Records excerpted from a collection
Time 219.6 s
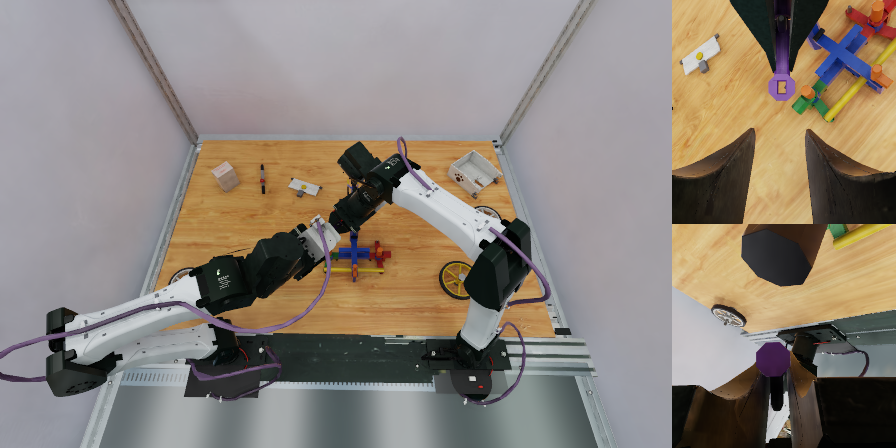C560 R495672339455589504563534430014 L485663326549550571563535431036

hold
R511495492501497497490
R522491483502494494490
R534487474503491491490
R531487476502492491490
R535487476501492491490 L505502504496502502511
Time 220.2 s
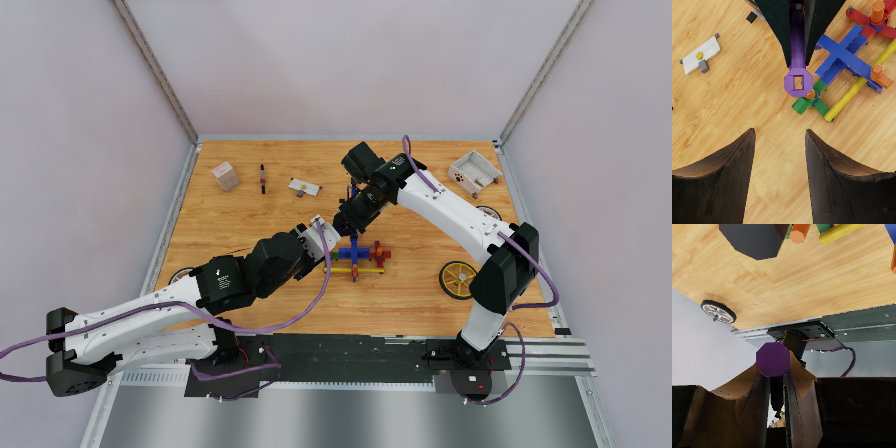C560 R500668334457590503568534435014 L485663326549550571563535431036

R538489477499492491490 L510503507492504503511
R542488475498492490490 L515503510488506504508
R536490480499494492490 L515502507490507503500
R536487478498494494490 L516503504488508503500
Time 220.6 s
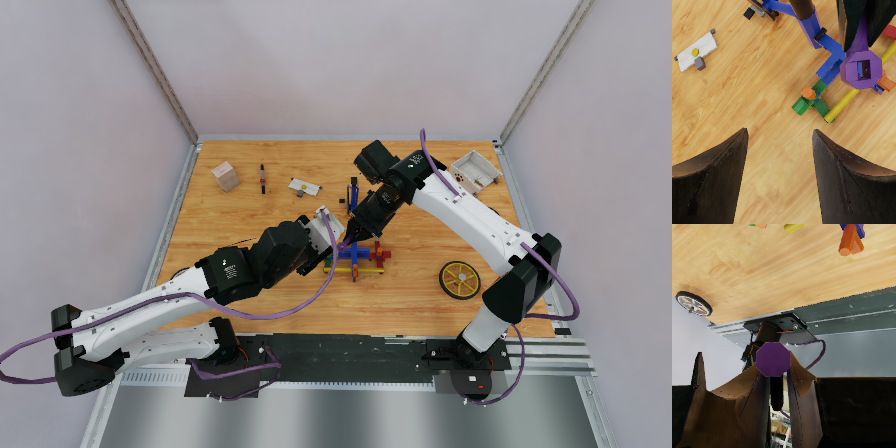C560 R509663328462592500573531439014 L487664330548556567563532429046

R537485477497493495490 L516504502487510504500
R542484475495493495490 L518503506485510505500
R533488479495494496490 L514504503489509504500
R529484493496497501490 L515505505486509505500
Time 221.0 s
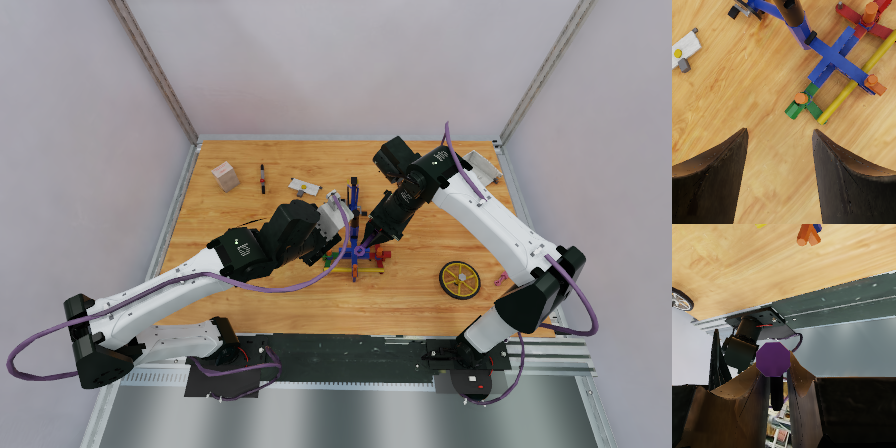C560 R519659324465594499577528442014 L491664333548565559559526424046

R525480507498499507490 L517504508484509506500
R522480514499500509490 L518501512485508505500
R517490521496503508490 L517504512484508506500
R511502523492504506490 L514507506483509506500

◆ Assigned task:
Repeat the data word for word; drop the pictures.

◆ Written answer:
Time 219.6 s
C560 R495672339455589504563534430014 L485663326549550571563535431036

hold
R511495492501497497490
R522491483502494494490
R534487474503491491490
R531487476502492491490
R535487476501492491490 L505502504496502502511
Time 220.2 s
C560 R500668334457590503568534435014 L485663326549550571563535431036

R538489477499492491490 L510503507492504503511
R542488475498492490490 L515503510488506504508
R536490480499494492490 L515502507490507503500
R536487478498494494490 L516503504488508503500
Time 220.6 s
C560 R509663328462592500573531439014 L487664330548556567563532429046

R537485477497493495490 L516504502487510504500
R542484475495493495490 L518503506485510505500
R533488479495494496490 L514504503489509504500
R529484493496497501490 L515505505486509505500
Time 221.0 s
C560 R519659324465594499577528442014 L491664333548565559559526424046

R525480507498499507490 L517504508484509506500
R522480514499500509490 L518501512485508505500
R517490521496503508490 L517504512484508506500
R511502523492504506490 L514507506483509506500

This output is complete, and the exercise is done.